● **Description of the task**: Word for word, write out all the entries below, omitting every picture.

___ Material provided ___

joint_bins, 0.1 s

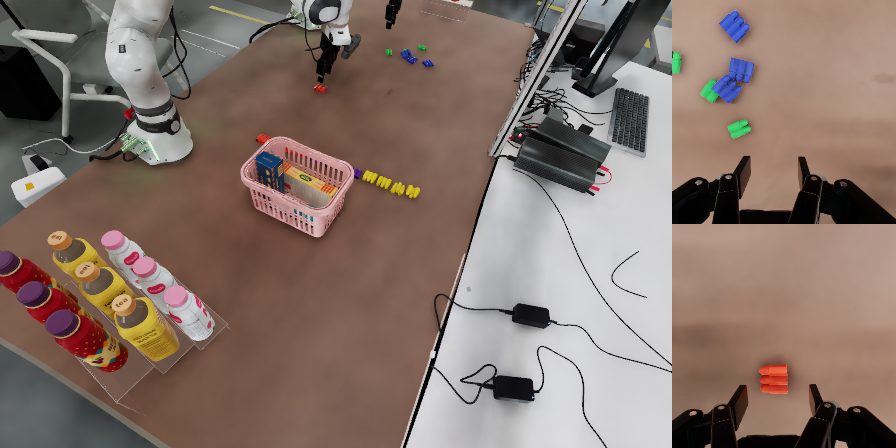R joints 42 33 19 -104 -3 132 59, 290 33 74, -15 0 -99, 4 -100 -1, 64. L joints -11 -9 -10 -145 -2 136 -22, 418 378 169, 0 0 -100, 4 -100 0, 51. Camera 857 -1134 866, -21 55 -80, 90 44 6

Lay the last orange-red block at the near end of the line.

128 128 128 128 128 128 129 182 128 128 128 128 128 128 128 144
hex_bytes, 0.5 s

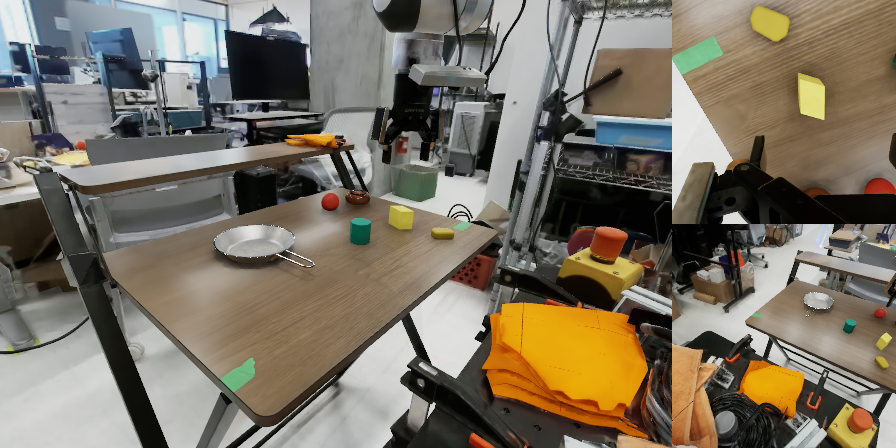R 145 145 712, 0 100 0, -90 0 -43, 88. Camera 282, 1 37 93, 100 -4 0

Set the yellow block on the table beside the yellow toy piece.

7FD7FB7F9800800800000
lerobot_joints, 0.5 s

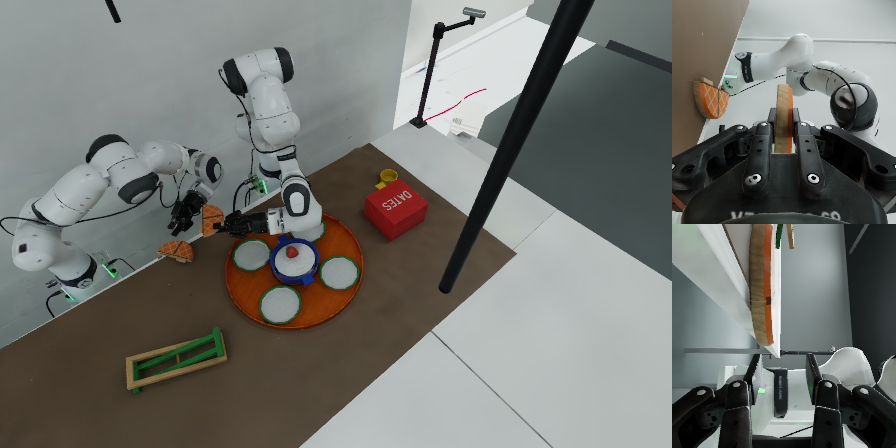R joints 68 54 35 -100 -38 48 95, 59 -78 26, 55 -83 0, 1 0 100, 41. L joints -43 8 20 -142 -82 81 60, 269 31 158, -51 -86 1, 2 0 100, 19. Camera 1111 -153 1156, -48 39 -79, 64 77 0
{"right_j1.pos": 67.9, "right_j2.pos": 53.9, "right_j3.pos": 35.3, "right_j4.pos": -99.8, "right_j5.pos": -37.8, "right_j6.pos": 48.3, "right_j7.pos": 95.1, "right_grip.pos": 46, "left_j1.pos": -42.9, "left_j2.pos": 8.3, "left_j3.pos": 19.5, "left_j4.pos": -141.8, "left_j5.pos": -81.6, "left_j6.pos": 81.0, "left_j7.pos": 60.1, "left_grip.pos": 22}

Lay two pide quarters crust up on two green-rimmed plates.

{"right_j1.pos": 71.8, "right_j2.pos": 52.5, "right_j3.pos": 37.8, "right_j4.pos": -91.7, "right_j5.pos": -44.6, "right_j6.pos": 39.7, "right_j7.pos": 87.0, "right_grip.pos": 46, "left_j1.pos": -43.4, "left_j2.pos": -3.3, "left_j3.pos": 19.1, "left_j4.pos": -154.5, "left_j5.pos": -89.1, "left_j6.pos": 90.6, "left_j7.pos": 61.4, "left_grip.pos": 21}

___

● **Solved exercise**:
joint_bins, 0.1 s

R joints 42 33 19 -104 -3 132 59, 290 33 74, -15 0 -99, 4 -100 -1, 64. L joints -11 -9 -10 -145 -2 136 -22, 418 378 169, 0 0 -100, 4 -100 0, 51. Camera 857 -1134 866, -21 55 -80, 90 44 6

Lay the last orange-red block at the near end of the line.

128 128 128 128 128 128 129 182 128 128 128 128 128 128 128 144
hex_bytes, 0.5 s

R 145 145 712, 0 100 0, -90 0 -43, 88. Camera 282, 1 37 93, 100 -4 0

Set the yellow block on the table beside the yellow toy piece.

7FD7FB7F9800800800000
lerobot_joints, 0.5 s

R joints 68 54 35 -100 -38 48 95, 59 -78 26, 55 -83 0, 1 0 100, 41. L joints -43 8 20 -142 -82 81 60, 269 31 158, -51 -86 1, 2 0 100, 19. Camera 1111 -153 1156, -48 39 -79, 64 77 0
{"right_j1.pos": 67.9, "right_j2.pos": 53.9, "right_j3.pos": 35.3, "right_j4.pos": -99.8, "right_j5.pos": -37.8, "right_j6.pos": 48.3, "right_j7.pos": 95.1, "right_grip.pos": 46, "left_j1.pos": -42.9, "left_j2.pos": 8.3, "left_j3.pos": 19.5, "left_j4.pos": -141.8, "left_j5.pos": -81.6, "left_j6.pos": 81.0, "left_j7.pos": 60.1, "left_grip.pos": 22}

Lay two pide quarters crust up on two green-rimmed plates.

{"right_j1.pos": 71.8, "right_j2.pos": 52.5, "right_j3.pos": 37.8, "right_j4.pos": -91.7, "right_j5.pos": -44.6, "right_j6.pos": 39.7, "right_j7.pos": 87.0, "right_grip.pos": 46, "left_j1.pos": -43.4, "left_j2.pos": -3.3, "left_j3.pos": 19.1, "left_j4.pos": -154.5, "left_j5.pos": -89.1, "left_j6.pos": 90.6, "left_j7.pos": 61.4, "left_grip.pos": 21}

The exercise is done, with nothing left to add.